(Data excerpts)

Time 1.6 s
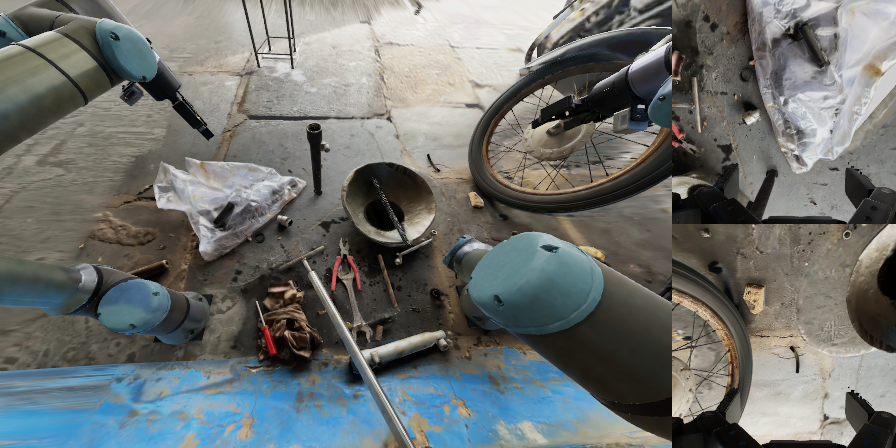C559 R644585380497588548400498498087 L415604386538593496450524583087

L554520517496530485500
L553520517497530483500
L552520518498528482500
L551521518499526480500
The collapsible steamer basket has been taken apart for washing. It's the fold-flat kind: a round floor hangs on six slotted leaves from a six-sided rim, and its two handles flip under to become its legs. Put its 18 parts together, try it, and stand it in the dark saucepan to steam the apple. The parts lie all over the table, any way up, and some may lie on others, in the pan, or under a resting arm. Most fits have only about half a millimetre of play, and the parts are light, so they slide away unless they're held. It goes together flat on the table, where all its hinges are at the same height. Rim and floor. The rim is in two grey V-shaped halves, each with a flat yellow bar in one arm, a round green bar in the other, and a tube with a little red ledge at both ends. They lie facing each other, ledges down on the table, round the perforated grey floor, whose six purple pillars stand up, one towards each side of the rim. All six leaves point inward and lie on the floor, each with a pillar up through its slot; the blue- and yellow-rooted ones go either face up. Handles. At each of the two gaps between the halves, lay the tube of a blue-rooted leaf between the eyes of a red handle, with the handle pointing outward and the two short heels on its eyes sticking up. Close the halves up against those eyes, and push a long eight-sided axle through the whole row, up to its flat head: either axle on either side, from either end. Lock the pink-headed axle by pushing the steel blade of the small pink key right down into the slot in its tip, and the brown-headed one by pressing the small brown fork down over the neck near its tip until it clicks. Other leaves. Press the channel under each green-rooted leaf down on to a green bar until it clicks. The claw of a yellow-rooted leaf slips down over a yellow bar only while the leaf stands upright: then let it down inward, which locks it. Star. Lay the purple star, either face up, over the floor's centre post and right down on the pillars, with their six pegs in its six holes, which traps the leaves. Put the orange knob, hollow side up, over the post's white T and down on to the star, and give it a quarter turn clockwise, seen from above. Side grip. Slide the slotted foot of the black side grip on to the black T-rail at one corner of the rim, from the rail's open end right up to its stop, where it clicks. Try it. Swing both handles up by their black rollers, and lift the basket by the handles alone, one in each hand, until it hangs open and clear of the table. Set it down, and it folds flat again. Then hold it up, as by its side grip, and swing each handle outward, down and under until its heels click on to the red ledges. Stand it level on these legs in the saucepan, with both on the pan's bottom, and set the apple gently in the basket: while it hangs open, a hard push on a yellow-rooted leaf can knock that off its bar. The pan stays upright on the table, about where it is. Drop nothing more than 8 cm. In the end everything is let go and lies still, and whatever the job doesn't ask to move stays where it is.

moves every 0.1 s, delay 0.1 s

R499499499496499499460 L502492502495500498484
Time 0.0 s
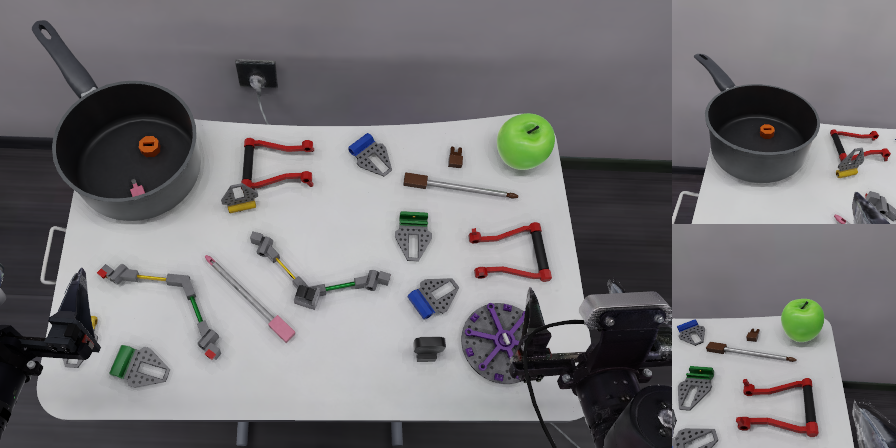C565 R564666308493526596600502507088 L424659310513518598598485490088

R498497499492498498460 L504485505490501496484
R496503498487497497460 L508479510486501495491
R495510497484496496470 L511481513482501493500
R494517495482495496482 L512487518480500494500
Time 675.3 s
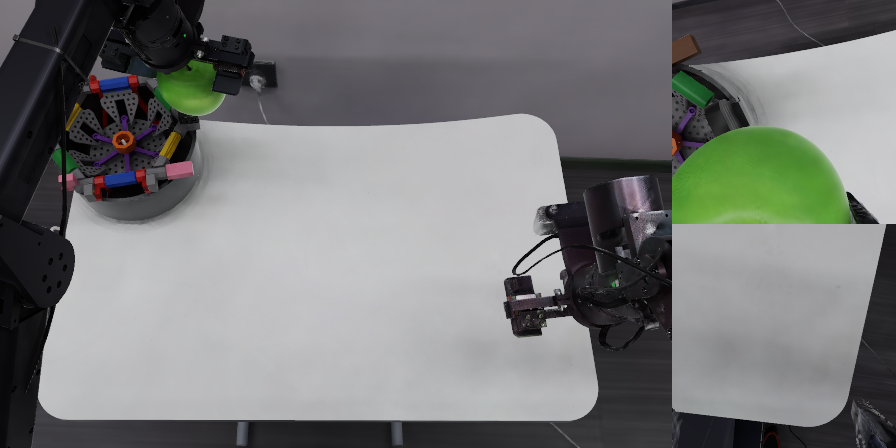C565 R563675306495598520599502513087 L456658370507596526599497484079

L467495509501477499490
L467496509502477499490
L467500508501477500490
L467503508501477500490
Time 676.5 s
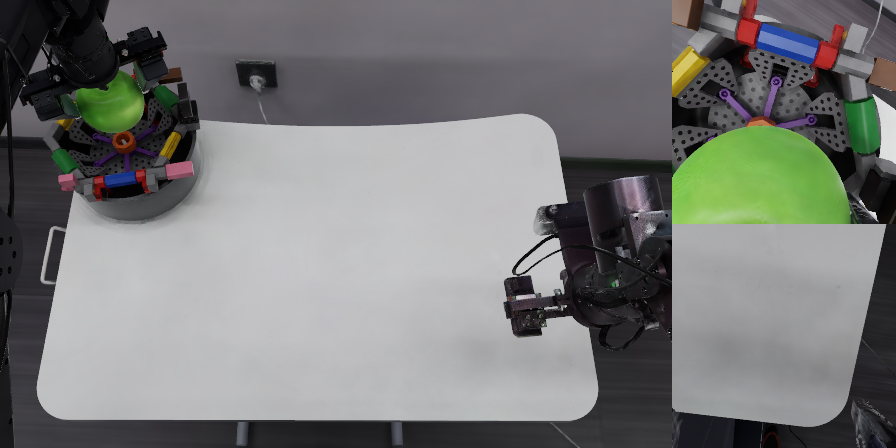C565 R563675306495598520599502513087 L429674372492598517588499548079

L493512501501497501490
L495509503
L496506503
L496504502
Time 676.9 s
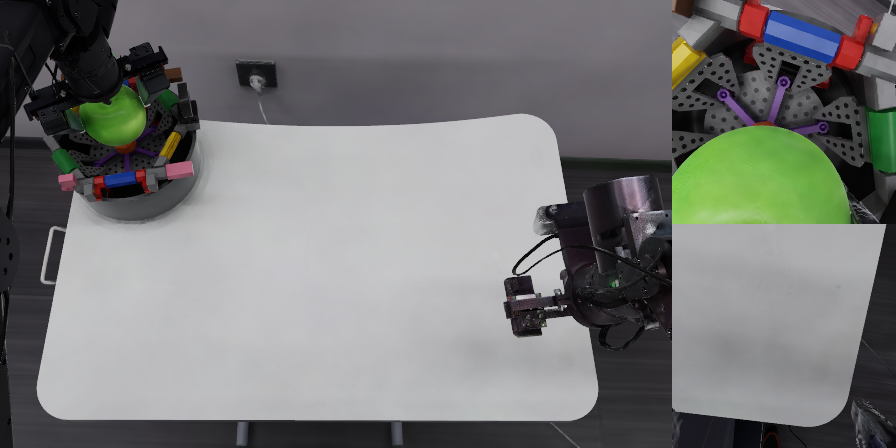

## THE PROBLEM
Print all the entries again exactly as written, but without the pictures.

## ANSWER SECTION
Time 1.6 s
C559 R644585380497588548400498498087 L415604386538593496450524583087

L554520517496530485500
L553520517497530483500
L552520518498528482500
L551521518499526480500
The collapsible steamer basket has been taken apart for washing. It's the fold-flat kind: a round floor hangs on six slotted leaves from a six-sided rim, and its two handles flip under to become its legs. Put its 18 parts together, try it, and stand it in the dark saucepan to steam the apple. The parts lie all over the table, any way up, and some may lie on others, in the pan, or under a resting arm. Most fits have only about half a millimetre of play, and the parts are light, so they slide away unless they're held. It goes together flat on the table, where all its hinges are at the same height. Rim and floor. The rim is in two grey V-shaped halves, each with a flat yellow bar in one arm, a round green bar in the other, and a tube with a little red ledge at both ends. They lie facing each other, ledges down on the table, round the perforated grey floor, whose six purple pillars stand up, one towards each side of the rim. All six leaves point inward and lie on the floor, each with a pillar up through its slot; the blue- and yellow-rooted ones go either face up. Handles. At each of the two gaps between the halves, lay the tube of a blue-rooted leaf between the eyes of a red handle, with the handle pointing outward and the two short heels on its eyes sticking up. Close the halves up against those eyes, and push a long eight-sided axle through the whole row, up to its flat head: either axle on either side, from either end. Lock the pink-headed axle by pushing the steel blade of the small pink key right down into the slot in its tip, and the brown-headed one by pressing the small brown fork down over the neck near its tip until it clicks. Other leaves. Press the channel under each green-rooted leaf down on to a green bar until it clicks. The claw of a yellow-rooted leaf slips down over a yellow bar only while the leaf stands upright: then let it down inward, which locks it. Star. Lay the purple star, either face up, over the floor's centre post and right down on the pillars, with their six pegs in its six holes, which traps the leaves. Put the orange knob, hollow side up, over the post's white T and down on to the star, and give it a quarter turn clockwise, seen from above. Side grip. Slide the slotted foot of the black side grip on to the black T-rail at one corner of the rim, from the rail's open end right up to its stop, where it clicks. Try it. Swing both handles up by their black rollers, and lift the basket by the handles alone, one in each hand, until it hangs open and clear of the table. Set it down, and it folds flat again. Then hold it up, as by its side grip, and swing each handle outward, down and under until its heels click on to the red ledges. Stand it level on these legs in the saucepan, with both on the pan's bottom, and set the apple gently in the basket: while it hangs open, a hard push on a yellow-rooted leaf can knock that off its bar. The pan stays upright on the table, about where it is. Drop nothing more than 8 cm. In the end everything is let go and lies still, and whatever the job doesn't ask to move stays where it is.

moves every 0.1 s, delay 0.1 s

R499499499496499499460 L502492502495500498484
Time 0.0 s
C565 R564666308493526596600502507088 L424659310513518598598485490088

R498497499492498498460 L504485505490501496484
R496503498487497497460 L508479510486501495491
R495510497484496496470 L511481513482501493500
R494517495482495496482 L512487518480500494500
Time 675.3 s
C565 R563675306495598520599502513087 L456658370507596526599497484079

L467495509501477499490
L467496509502477499490
L467500508501477500490
L467503508501477500490
Time 676.5 s
C565 R563675306495598520599502513087 L429674372492598517588499548079

L493512501501497501490
L495509503
L496506503
L496504502
Time 676.9 s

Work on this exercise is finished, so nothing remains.